The random swing to it has been a plus for us, because it's loving funny for everyone to be at 1 HP and then some idiot draws the Pestilence card and BOOSH, everyone's dead, no winner. Or for the one guy who was about to win the game gets hit by the Random spell, turned into a toad with no fate points, and is sent back to the tavern to be murdered by wolves and the angry farmer.

Then again, my buddies and I also play WFRP 2e a lot so maybe we're just broken idiots with no taste. v:shobon:v

admanb
Jun 18, 2014

John Dyne posted:

So I'm curious, what exactly is so bad about Talisman? I've seen it mentioned a few times as being a bad game but in all honesty I've been having a lot of fun with it; against just the AI, yeah, it's boring as sin but enough of my friends bought it during the Steam sale (and Humble Bundle, more recently) that we tend to play it a lot and get a kick out of it; I even picked up all the current DLC when it was on the Steam sale so we have all the characters and expansions and other stupid poo poo.

The random swing to it has been a plus for us, because it's loving funny for everyone to be at 1 HP and then some idiot draws the Pestilence card and BOOSH, everyone's dead, no winner. Or for the one guy who was about to win the game gets hit by the Random spell, turned into a toad with no fate points, and is sent back to the tavern to be murdered by wolves and the angry farmer.

Then again, my buddies and I also play WFRP 2e a lot so maybe we're just broken idiots with no taste. v:shobon:v

I think this is a case of "anything can be fun with the right group of people." Also I imagine it's a lot more tolerable when you spend $5 on a PC version and watch the game play itself then it is when you spend $60+ on the board game then have to setup and manage all the bullshit while making zero actual decisions.

John Dyne
Jul 3, 2005

Well, fuck. Really?

admanb posted:

I think this is a case of "anything can be fun with the right group of people." Also I imagine it's a lot more tolerable when you spend $5 on a PC version and watch the game play itself then it is when you spend $60+ on the board game then have to setup and manage all the bullshit while making zero actual decisions.

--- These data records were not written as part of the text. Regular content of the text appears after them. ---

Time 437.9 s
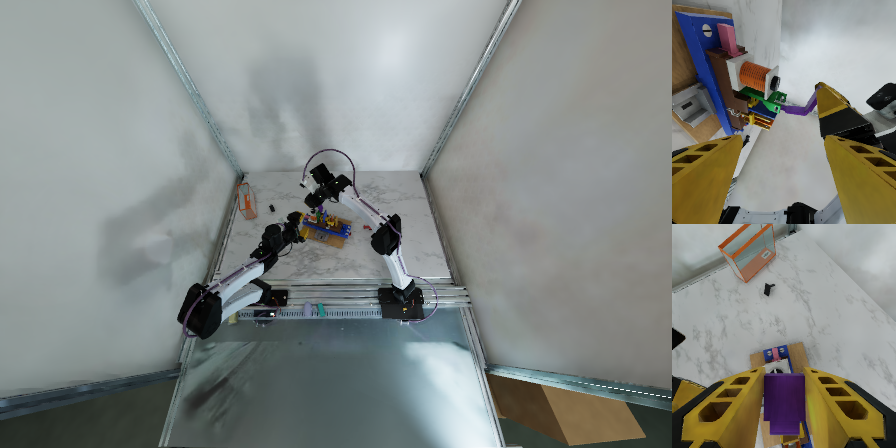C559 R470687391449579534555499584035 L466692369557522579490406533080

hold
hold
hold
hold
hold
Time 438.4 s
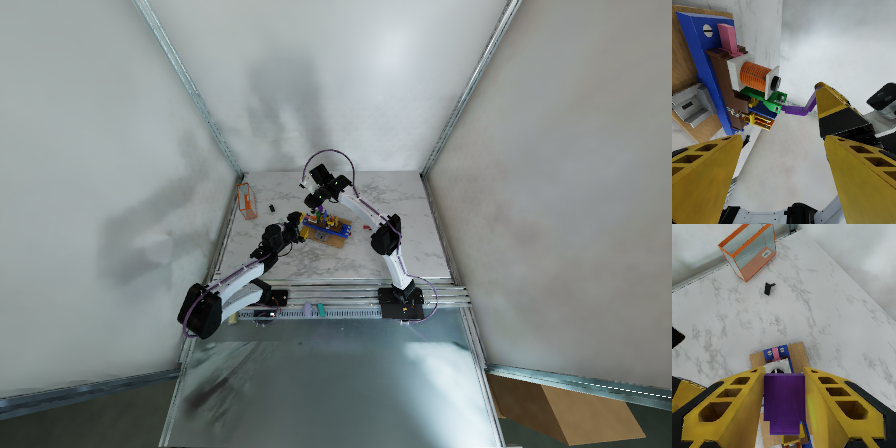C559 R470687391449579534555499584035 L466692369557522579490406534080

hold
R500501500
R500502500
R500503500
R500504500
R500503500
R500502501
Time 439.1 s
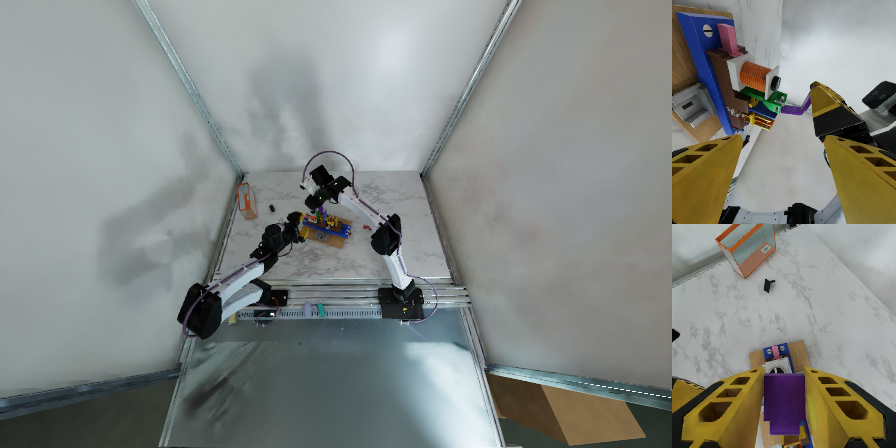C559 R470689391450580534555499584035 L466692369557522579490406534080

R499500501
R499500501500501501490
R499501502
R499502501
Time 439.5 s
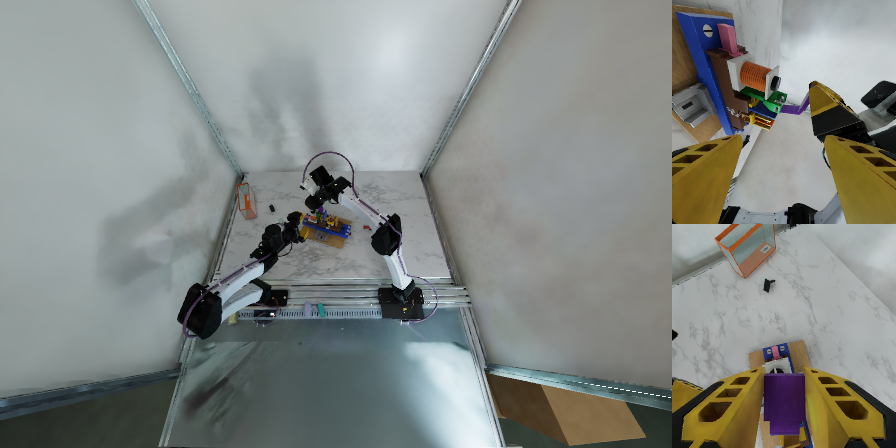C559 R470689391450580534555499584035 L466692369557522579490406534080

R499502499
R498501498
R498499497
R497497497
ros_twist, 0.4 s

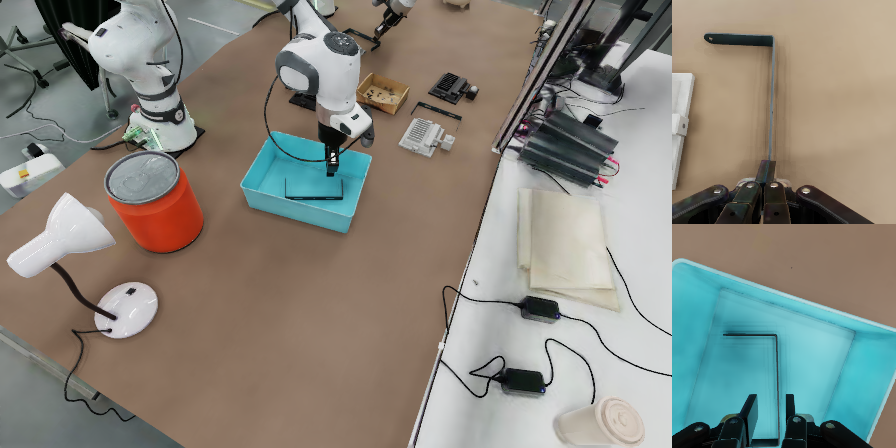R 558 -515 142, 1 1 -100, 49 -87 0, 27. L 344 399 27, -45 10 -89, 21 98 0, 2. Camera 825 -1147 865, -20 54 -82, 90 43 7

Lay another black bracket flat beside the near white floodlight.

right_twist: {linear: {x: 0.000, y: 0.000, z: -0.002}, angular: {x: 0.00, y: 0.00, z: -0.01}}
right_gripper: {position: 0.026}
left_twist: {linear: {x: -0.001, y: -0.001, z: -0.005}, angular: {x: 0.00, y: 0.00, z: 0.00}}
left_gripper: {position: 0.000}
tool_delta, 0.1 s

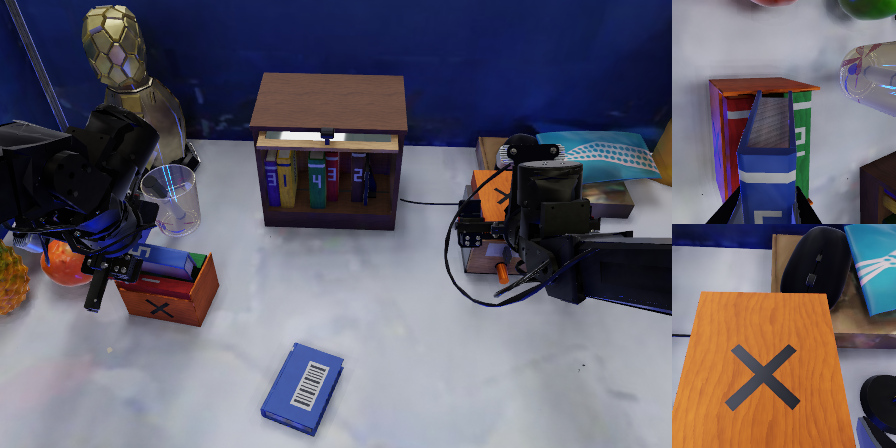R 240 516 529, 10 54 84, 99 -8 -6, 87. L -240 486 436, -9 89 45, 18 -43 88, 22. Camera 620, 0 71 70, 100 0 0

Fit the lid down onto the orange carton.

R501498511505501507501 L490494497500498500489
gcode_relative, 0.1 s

Okay yeah that's pretty fair. I've been around for the set up of Arkham Horror with all of the expansions and I can't imagine setting up fuckin' Talisman and keeping everything straight with its expansions would be anything remotely fun.

Meme Poker Party
Sep 1, 2006

by Azathoth

admanb posted:

Also I imagine it's a lot more tolerable when you spend $5 on a PC version and watch the game play itself then it is when you spend $60+ on the board game then have to setup and manage all the bullshit while making zero actual decisions.

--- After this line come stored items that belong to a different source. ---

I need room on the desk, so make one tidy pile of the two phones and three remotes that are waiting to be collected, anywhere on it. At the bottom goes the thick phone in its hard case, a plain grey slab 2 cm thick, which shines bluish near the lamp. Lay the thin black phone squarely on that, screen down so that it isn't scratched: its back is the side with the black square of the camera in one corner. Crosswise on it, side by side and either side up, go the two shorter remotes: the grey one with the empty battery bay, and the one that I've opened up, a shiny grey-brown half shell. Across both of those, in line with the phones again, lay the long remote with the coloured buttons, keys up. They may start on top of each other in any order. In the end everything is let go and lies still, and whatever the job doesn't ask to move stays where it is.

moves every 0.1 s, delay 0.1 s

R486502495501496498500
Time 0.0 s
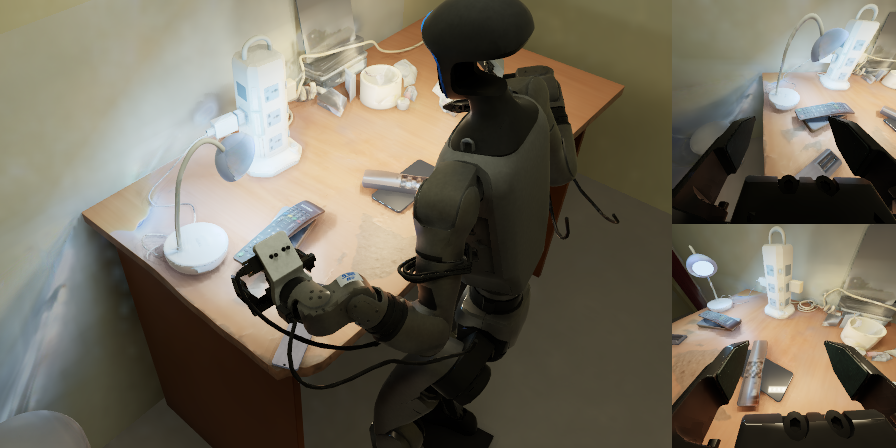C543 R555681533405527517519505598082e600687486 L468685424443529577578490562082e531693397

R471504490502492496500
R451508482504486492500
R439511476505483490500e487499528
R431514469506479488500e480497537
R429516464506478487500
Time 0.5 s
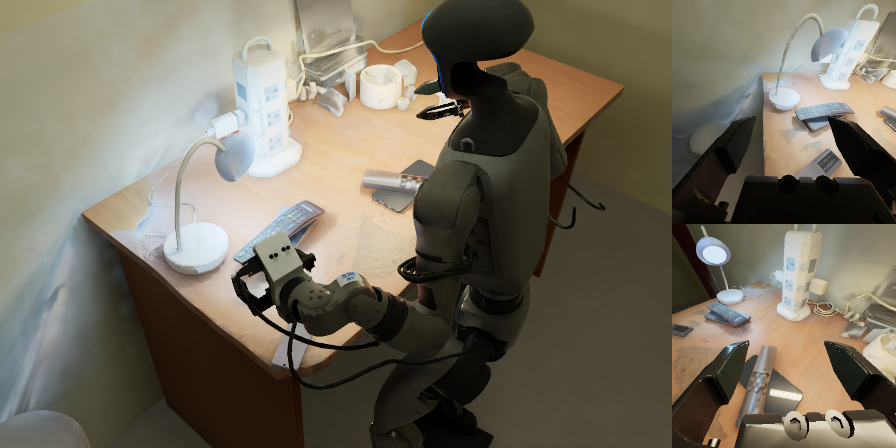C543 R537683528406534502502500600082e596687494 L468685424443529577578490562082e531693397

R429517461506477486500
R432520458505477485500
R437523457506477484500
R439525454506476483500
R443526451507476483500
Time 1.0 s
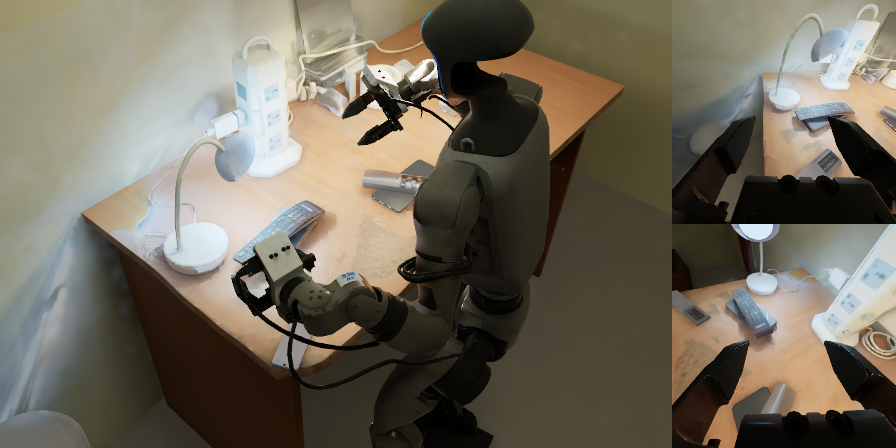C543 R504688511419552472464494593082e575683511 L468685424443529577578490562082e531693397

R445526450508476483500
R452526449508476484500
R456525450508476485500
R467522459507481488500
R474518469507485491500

This is the kicker. $5 digital download Talisman is a great value since it's a quick game to gently caress around in and laugh at funny stuff happening and the computerized assistance makes it flow nice and quickly. $60 Talisman is a slow and painful piece of poo poo that cost way too much just to slowly process a game with no decisions and no purpose.

Digital Talisman is fine, especially for just loving about on voice chat or for some time wasting against AI. Physical Talisman sucks hard.

The Eyes Have It
Feb 10, 2008

Third Eye Sees All
...snookums
One thing that roll-to-move (then have limited options based on where you land) in a game like Talisman does is free people from having to plan turns, pay attention to what other people are doing, etc.

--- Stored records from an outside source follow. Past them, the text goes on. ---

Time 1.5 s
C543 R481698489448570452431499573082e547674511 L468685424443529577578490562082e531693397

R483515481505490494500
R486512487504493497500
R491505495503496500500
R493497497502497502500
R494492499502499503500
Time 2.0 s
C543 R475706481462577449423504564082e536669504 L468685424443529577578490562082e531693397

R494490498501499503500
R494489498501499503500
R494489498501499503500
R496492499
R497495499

Playing is a little like getting a multiple-choice question on your turn. It's kind of liberating not just for the player (who is FREED from things like paying attention or planning turns) but also for the host (you don't get "Oh, it's my turn? What happened? OK now what can I do?") People can just play and not have to invest much.

Some people not only like that, but kind of want it.

Dr. VooDoo
May 4, 2006



drat it and after putting together my own little version with metal coins and stuff :sigh:

Lottery of Babylon
Apr 25, 2012

STRAIGHT TROPIN'

Mister Sinewave posted:

One thing that roll-to-move (then have limited options based on where you land) in a game like Talisman does is free people from having to plan turns, pay attention to what other people are doing, etc.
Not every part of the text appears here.